For tickets ($20, seniors $19), call Square One Theatre, 2422 Main Street, Stratford at 203-375-8778 or online at www.squareonetheatre.com.  Performances are Friday and Saturday at 8 p.m. and Sunday at 2 p.m.,with a special twilight matinee at  4 p.m. on Saturday, June 1.

On Saturday, June 8 at 4 p.m., Square One Theatre will present a true silent movie from 1927, "Wings," starring Clara Bow, Charles "Buddy" Rogers and Gary Cooper at the theatre as a fundraiser for the William A. Barry Scholarship Fund.  A live piano will accompany the action. Tickets are $20, or $15 for Square One subscribers.  Make checks payable to Friends of Square One and mail to Hinda Wolf, 397A Ottawa Lane, Stratford, CT 06614 or call 203-385-3855.
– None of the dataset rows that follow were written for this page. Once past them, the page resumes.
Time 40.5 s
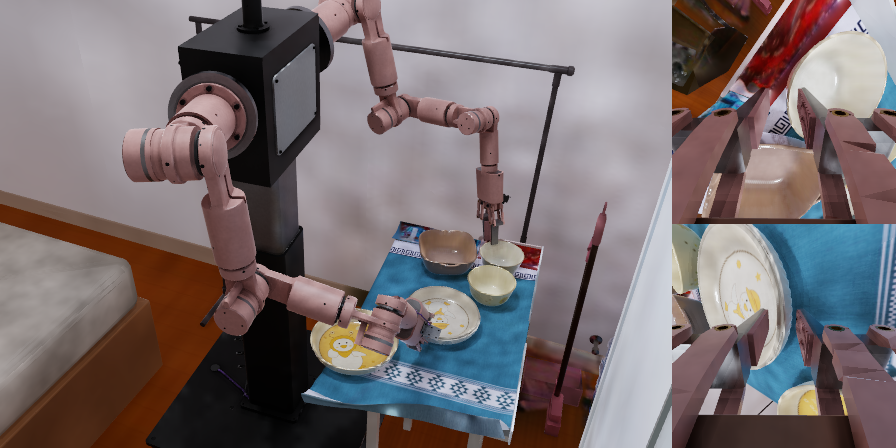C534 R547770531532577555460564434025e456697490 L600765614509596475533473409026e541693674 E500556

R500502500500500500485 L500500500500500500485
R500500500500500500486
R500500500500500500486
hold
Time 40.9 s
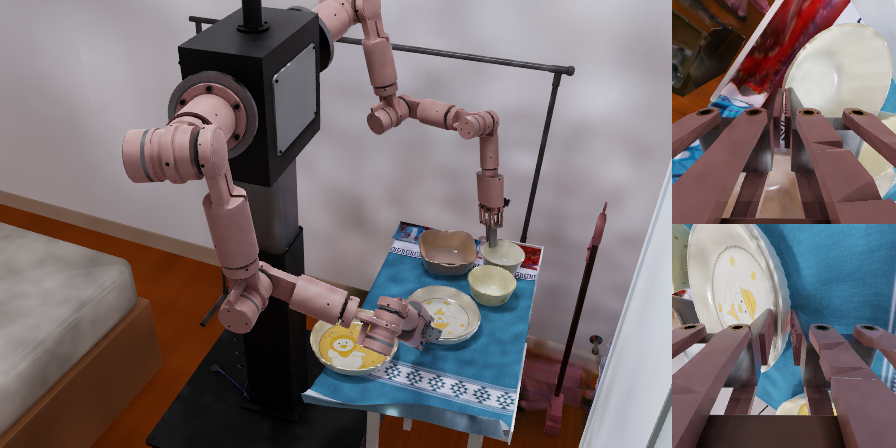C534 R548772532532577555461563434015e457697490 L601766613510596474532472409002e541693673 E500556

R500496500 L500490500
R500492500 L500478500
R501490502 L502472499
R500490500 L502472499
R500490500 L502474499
Will Curtis be mistaken for a waiter if he wears his"dinner jacket" as Elise cautions him or will Teddy and Maya even reach the altar?  Let A. R.Gurney play flower girl and surprise you with the bouquet.

Friday, May 17, 2013

"IN A YEAR WITH 13 MOONS" A STRANGE ODYSSEY



If being born under a black cloud or a tall ladder are indications of bad luck, what is the significance of being brought into this world in a year of thirteen moons?  For Erwin, a product of an upbringing in an orphanage, the consequences are tragic.
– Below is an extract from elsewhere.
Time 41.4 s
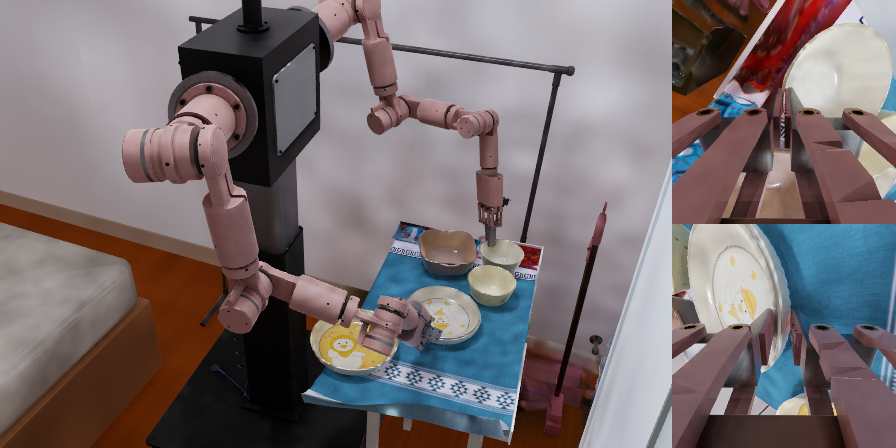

To enter Erwin's bizarre world of troubles and despairs, cautiously proceed to the Yale Repertory Theatre in New Haven to become immerced in the world premiere adaptation of "In a Year with 13 Moons," based on a German movie and screenplay by Rainer Werner Fassbinder, adapted for the stage by Bill Camp, who stars in it, and Robert Woodruff, who directs it.  It will run until Saturday, May 18.
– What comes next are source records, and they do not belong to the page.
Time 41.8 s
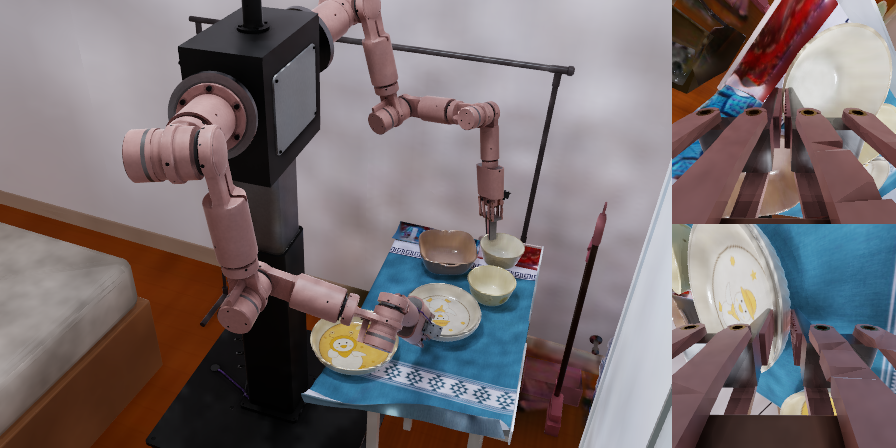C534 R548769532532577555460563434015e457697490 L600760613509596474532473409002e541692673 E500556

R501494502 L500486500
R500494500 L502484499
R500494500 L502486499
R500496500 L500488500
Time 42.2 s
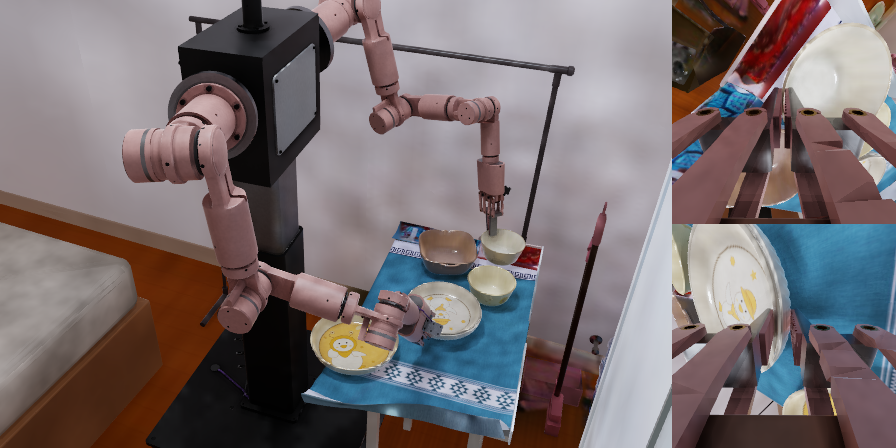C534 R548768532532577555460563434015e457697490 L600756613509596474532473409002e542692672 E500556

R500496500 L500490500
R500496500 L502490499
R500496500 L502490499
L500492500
When the object of his affection casually comments to Erwin, "too bad you're not a girl," it sets him on an odyssey with profound consequences.  A trip to Casablanca results in Erwin becoming Elvira in a blind effort to love and be loved.

Bill Camp's confusing journey as Erwin/Elvira includes killing animals in a slaughterhouse, being brutally attacked for his/her sexuality, almost choking to death, fathering a child, watching a stranger commit suicide and confronting the man, one Anton Saitz (Christopher Innvar) who started him on his futile quest and much, much more.

The play spirals out of control as Elvira experiences the last five days of her life, revisiting that major guideposts that led her to her current state of loneliness, despair and agony. 

For tickets ($20-96), call the Yale Rep, 1120 Chapel Street, New Haven at  203-432-1234 or online at www.yalerep.org.

This densely layered drama that gives new meaning to avant-garde theatre is suited for the brave of heart willing to challenge the unknown.